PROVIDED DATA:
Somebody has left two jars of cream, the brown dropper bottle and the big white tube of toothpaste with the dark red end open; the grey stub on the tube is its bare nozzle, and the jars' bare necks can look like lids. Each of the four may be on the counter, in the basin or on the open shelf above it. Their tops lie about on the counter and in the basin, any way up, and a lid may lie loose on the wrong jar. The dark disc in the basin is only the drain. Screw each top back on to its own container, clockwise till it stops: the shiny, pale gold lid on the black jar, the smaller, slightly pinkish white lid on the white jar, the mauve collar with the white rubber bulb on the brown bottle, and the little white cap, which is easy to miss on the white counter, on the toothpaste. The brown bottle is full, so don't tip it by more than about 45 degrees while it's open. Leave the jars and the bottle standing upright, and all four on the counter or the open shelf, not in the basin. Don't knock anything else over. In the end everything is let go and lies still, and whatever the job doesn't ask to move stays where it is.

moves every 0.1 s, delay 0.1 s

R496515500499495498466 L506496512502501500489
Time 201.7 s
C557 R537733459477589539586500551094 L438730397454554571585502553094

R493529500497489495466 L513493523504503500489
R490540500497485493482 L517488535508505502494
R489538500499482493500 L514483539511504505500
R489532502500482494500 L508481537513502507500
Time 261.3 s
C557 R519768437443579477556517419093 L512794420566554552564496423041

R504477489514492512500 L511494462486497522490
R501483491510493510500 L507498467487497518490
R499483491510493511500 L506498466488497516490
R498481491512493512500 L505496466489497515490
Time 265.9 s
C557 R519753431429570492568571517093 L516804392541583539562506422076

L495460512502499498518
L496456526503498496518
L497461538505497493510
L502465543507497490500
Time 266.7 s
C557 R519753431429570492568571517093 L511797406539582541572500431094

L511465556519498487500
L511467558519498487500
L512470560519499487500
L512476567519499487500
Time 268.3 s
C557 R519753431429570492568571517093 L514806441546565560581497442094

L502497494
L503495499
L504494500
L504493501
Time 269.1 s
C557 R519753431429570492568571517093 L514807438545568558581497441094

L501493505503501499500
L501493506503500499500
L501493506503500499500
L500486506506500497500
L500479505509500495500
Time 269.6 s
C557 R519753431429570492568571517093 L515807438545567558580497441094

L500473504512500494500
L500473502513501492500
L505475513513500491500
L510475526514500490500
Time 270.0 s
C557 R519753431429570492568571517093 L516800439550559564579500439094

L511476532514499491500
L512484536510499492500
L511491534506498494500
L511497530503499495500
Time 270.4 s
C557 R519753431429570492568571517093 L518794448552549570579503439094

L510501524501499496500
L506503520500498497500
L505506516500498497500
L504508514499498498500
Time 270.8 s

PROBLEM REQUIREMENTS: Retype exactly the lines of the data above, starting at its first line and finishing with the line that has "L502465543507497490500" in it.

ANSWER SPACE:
Somebody has left two jars of cream, the brown dropper bottle and the big white tube of toothpaste with the dark red end open; the grey stub on the tube is its bare nozzle, and the jars' bare necks can look like lids. Each of the four may be on the counter, in the basin or on the open shelf above it. Their tops lie about on the counter and in the basin, any way up, and a lid may lie loose on the wrong jar. The dark disc in the basin is only the drain. Screw each top back on to its own container, clockwise till it stops: the shiny, pale gold lid on the black jar, the smaller, slightly pinkish white lid on the white jar, the mauve collar with the white rubber bulb on the brown bottle, and the little white cap, which is easy to miss on the white counter, on the toothpaste. The brown bottle is full, so don't tip it by more than about 45 degrees while it's open. Leave the jars and the bottle standing upright, and all four on the counter or the open shelf, not in the basin. Don't knock anything else over. In the end everything is let go and lies still, and whatever the job doesn't ask to move stays where it is.

moves every 0.1 s, delay 0.1 s

R496515500499495498466 L506496512502501500489
Time 201.7 s
C557 R537733459477589539586500551094 L438730397454554571585502553094

R493529500497489495466 L513493523504503500489
R490540500497485493482 L517488535508505502494
R489538500499482493500 L514483539511504505500
R489532502500482494500 L508481537513502507500
Time 261.3 s
C557 R519768437443579477556517419093 L512794420566554552564496423041

R504477489514492512500 L511494462486497522490
R501483491510493510500 L507498467487497518490
R499483491510493511500 L506498466488497516490
R498481491512493512500 L505496466489497515490
Time 265.9 s
C557 R519753431429570492568571517093 L516804392541583539562506422076

L495460512502499498518
L496456526503498496518
L497461538505497493510
L502465543507497490500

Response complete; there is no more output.